Voyager Therapeutics Inc. (NASDAQ: VYGR) received U.S. Food and Drug Administration clearance for its Investigational New Drug application for VY1706, a gene therapy targeting tau protein in Alzheimer's disease patients. The company plans to begin dosing adults with early Alzheimer's disease in the second half of 2026.

VY1706 uses a vectorized siRNA that targets MAPT mRNA to reduce both intracellular and extracellular tau levels in the brain. The therapy is delivered through a single intravenous dose using Voyager's TRACER AAV capsid technology, which targets a receptor called ALPL to transport the treatment across the blood-brain barrier.

The upcoming clinical trial will be a multi-site, open-label, dose-escalation study enrolling up to 18 patients across three cohorts. Participants must have early Alzheimer's disease with confirmed tau pathology through PET imaging. The highest dose will not exceed 5E13 vg/kg, matching the top dose tested in preclinical safety studies.

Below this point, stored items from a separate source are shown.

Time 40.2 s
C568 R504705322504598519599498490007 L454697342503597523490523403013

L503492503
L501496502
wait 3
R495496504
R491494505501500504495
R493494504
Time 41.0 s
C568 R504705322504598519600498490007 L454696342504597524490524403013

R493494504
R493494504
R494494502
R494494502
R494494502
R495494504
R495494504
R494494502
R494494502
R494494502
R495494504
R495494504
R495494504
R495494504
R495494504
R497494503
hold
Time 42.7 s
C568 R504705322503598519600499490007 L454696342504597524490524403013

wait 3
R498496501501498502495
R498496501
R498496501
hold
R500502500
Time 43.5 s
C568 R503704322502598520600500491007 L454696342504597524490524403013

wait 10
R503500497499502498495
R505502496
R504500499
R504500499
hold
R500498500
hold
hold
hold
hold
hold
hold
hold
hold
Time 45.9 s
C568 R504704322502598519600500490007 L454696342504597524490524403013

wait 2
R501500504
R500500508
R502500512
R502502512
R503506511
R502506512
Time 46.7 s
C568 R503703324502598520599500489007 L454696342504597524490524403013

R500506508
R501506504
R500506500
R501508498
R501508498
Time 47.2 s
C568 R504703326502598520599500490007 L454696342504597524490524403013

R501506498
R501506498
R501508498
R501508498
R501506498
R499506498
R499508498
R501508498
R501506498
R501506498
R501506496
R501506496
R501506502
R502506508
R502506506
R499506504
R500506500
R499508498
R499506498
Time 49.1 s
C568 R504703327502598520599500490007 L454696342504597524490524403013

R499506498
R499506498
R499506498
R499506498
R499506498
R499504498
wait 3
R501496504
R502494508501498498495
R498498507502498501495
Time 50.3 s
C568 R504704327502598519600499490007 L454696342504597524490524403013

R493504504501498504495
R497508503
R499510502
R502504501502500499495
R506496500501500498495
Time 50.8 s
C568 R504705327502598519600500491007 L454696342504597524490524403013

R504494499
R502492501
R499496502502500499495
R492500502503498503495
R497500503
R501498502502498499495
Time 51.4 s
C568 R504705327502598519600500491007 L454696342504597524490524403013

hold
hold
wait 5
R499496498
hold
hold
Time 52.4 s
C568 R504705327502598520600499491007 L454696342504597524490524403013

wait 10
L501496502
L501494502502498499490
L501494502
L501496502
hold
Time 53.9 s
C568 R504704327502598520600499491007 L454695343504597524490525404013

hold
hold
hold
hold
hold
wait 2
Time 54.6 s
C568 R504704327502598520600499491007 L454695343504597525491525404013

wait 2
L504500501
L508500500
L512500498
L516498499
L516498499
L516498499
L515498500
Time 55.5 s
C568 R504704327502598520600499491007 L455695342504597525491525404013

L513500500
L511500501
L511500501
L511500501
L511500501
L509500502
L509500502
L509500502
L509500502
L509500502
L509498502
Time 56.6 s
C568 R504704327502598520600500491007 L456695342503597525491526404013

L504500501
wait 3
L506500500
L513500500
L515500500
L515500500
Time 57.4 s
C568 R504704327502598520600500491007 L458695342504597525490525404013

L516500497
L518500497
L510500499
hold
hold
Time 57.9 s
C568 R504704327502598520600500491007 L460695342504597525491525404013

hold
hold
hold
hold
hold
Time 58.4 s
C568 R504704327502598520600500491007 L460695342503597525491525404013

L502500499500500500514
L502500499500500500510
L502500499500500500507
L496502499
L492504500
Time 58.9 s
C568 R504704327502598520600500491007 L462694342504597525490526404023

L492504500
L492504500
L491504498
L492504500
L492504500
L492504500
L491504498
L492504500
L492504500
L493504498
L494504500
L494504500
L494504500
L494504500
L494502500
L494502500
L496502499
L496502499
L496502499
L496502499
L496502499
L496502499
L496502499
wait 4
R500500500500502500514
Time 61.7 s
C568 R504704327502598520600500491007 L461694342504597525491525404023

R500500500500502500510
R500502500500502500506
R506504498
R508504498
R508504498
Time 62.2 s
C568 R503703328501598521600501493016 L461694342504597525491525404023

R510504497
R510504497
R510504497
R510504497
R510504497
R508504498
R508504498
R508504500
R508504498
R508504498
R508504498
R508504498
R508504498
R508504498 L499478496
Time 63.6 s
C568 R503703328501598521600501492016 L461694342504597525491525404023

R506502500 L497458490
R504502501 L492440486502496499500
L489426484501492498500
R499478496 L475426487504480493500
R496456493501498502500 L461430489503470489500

Preclinical studies in non-human primates showed VY1706 reduced MAPT mRNA by 51-75% and tau protein by 48-64% in brain regions associated with Alzheimer's disease, including the entorhinal cortex, frontal cortex, temporal cortex, and hippocampus. Three-month toxicology studies found no adverse findings at the highest tested dose.

"The IND clearance for VY1706 is the first for a tau-targeted gene therapy," said Alfred W. Sandrock Jr., chief executive officer of Voyager.

The trial's primary endpoint will evaluate safety and tolerability, while secondary endpoints will assess tau biology changes through cerebrospinal fluid biomarkers and tau PET imaging.